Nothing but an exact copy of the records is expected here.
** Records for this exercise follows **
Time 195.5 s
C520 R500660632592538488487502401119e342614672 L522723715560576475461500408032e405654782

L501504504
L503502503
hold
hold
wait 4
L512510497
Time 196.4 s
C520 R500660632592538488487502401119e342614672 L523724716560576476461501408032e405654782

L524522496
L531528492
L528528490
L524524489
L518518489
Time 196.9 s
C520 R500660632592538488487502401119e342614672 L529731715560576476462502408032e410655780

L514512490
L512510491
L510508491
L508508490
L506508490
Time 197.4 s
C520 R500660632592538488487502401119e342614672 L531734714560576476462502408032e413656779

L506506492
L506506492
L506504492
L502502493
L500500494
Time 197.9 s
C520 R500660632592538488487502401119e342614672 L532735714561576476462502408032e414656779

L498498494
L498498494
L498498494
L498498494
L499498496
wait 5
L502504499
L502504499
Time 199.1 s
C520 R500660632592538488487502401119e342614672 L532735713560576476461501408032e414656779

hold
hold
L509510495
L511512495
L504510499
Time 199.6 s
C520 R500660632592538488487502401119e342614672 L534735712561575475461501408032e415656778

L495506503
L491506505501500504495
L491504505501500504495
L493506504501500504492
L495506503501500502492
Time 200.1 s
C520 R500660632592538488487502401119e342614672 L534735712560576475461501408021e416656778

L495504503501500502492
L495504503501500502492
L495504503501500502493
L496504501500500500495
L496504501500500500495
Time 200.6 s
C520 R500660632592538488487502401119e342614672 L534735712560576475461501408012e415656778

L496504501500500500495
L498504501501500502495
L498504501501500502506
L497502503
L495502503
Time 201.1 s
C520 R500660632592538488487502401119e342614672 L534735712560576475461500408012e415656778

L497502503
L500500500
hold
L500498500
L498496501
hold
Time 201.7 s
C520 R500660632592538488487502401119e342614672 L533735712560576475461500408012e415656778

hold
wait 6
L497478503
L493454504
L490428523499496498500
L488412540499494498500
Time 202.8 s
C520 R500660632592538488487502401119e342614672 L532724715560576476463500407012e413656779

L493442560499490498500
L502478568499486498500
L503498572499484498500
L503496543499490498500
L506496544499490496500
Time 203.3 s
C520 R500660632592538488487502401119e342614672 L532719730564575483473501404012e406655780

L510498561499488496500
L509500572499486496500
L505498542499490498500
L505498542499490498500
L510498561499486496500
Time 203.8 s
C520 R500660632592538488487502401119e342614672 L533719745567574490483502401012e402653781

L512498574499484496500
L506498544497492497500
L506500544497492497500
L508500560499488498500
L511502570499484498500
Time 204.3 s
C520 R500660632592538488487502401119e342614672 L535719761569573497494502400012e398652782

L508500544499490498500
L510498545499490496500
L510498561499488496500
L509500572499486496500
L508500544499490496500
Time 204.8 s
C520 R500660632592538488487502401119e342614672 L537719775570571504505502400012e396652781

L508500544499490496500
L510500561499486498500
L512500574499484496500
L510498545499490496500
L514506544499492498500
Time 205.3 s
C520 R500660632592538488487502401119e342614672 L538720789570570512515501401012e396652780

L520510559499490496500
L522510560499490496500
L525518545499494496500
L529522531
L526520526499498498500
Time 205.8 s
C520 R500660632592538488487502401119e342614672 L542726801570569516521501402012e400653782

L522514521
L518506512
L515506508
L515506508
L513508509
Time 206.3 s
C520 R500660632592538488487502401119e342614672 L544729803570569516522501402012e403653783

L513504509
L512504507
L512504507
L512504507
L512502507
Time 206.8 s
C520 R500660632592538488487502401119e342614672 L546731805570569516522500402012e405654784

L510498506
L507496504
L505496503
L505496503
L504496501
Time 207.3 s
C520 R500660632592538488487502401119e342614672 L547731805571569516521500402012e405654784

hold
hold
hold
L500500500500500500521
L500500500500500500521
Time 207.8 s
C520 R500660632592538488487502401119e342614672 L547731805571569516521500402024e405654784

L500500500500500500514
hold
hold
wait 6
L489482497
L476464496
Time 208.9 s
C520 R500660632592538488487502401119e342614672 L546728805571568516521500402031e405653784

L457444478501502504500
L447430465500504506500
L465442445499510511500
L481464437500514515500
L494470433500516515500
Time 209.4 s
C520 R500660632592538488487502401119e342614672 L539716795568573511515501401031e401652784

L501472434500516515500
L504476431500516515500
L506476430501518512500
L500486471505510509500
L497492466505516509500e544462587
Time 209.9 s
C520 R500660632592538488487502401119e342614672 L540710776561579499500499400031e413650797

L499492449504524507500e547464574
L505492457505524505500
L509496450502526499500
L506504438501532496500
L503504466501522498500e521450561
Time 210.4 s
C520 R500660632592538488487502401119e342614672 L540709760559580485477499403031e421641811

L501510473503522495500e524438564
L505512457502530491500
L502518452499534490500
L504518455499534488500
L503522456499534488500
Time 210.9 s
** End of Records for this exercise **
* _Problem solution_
Time 195.5 s
C520 R500660632592538488487502401119e342614672 L522723715560576475461500408032e405654782

L501504504
L503502503
hold
hold
wait 4
L512510497
Time 196.4 s
C520 R500660632592538488487502401119e342614672 L523724716560576476461501408032e405654782

L524522496
L531528492
L528528490
L524524489
L518518489
Time 196.9 s
C520 R500660632592538488487502401119e342614672 L529731715560576476462502408032e410655780

L514512490
L512510491
L510508491
L508508490
L506508490
Time 197.4 s
C520 R500660632592538488487502401119e342614672 L531734714560576476462502408032e413656779

L506506492
L506506492
L506504492
L502502493
L500500494
Time 197.9 s
C520 R500660632592538488487502401119e342614672 L532735714561576476462502408032e414656779

L498498494
L498498494
L498498494
L498498494
L499498496
wait 5
L502504499
L502504499
Time 199.1 s
C520 R500660632592538488487502401119e342614672 L532735713560576476461501408032e414656779

hold
hold
L509510495
L511512495
L504510499
Time 199.6 s
C520 R500660632592538488487502401119e342614672 L534735712561575475461501408032e415656778

L495506503
L491506505501500504495
L491504505501500504495
L493506504501500504492
L495506503501500502492
Time 200.1 s
C520 R500660632592538488487502401119e342614672 L534735712560576475461501408021e416656778

L495504503501500502492
L495504503501500502492
L495504503501500502493
L496504501500500500495
L496504501500500500495
Time 200.6 s
C520 R500660632592538488487502401119e342614672 L534735712560576475461501408012e415656778

L496504501500500500495
L498504501501500502495
L498504501501500502506
L497502503
L495502503
Time 201.1 s
C520 R500660632592538488487502401119e342614672 L534735712560576475461500408012e415656778

L497502503
L500500500
hold
L500498500
L498496501
hold
Time 201.7 s
C520 R500660632592538488487502401119e342614672 L533735712560576475461500408012e415656778

hold
wait 6
L497478503
L493454504
L490428523499496498500
L488412540499494498500
Time 202.8 s
C520 R500660632592538488487502401119e342614672 L532724715560576476463500407012e413656779

L493442560499490498500
L502478568499486498500
L503498572499484498500
L503496543499490498500
L506496544499490496500
Time 203.3 s
C520 R500660632592538488487502401119e342614672 L532719730564575483473501404012e406655780

L510498561499488496500
L509500572499486496500
L505498542499490498500
L505498542499490498500
L510498561499486496500
Time 203.8 s
C520 R500660632592538488487502401119e342614672 L533719745567574490483502401012e402653781

L512498574499484496500
L506498544497492497500
L506500544497492497500
L508500560499488498500
L511502570499484498500
Time 204.3 s
C520 R500660632592538488487502401119e342614672 L535719761569573497494502400012e398652782

L508500544499490498500
L510498545499490496500
L510498561499488496500
L509500572499486496500
L508500544499490496500
Time 204.8 s
C520 R500660632592538488487502401119e342614672 L537719775570571504505502400012e396652781

L508500544499490496500
L510500561499486498500
L512500574499484496500
L510498545499490496500
L514506544499492498500
Time 205.3 s
C520 R500660632592538488487502401119e342614672 L538720789570570512515501401012e396652780

L520510559499490496500
L522510560499490496500
L525518545499494496500
L529522531
L526520526499498498500
Time 205.8 s
C520 R500660632592538488487502401119e342614672 L542726801570569516521501402012e400653782

L522514521
L518506512
L515506508
L515506508
L513508509
Time 206.3 s
C520 R500660632592538488487502401119e342614672 L544729803570569516522501402012e403653783

L513504509
L512504507
L512504507
L512504507
L512502507
Time 206.8 s
C520 R500660632592538488487502401119e342614672 L546731805570569516522500402012e405654784

L510498506
L507496504
L505496503
L505496503
L504496501
Time 207.3 s
C520 R500660632592538488487502401119e342614672 L547731805571569516521500402012e405654784

hold
hold
hold
L500500500500500500521
L500500500500500500521
Time 207.8 s
C520 R500660632592538488487502401119e342614672 L547731805571569516521500402024e405654784

L500500500500500500514
hold
hold
wait 6
L489482497
L476464496
Time 208.9 s
C520 R500660632592538488487502401119e342614672 L546728805571568516521500402031e405653784

L457444478501502504500
L447430465500504506500
L465442445499510511500
L481464437500514515500
L494470433500516515500
Time 209.4 s
C520 R500660632592538488487502401119e342614672 L539716795568573511515501401031e401652784

L501472434500516515500
L504476431500516515500
L506476430501518512500
L500486471505510509500
L497492466505516509500e544462587
Time 209.9 s
C520 R500660632592538488487502401119e342614672 L540710776561579499500499400031e413650797

L499492449504524507500e547464574
L505492457505524505500
L509496450502526499500
L506504438501532496500
L503504466501522498500e521450561
Time 210.4 s
C520 R500660632592538488487502401119e342614672 L540709760559580485477499403031e421641811

L501510473503522495500e524438564
L505512457502530491500
L502518452499534490500
L504518455499534488500
L503522456499534488500
Time 210.9 s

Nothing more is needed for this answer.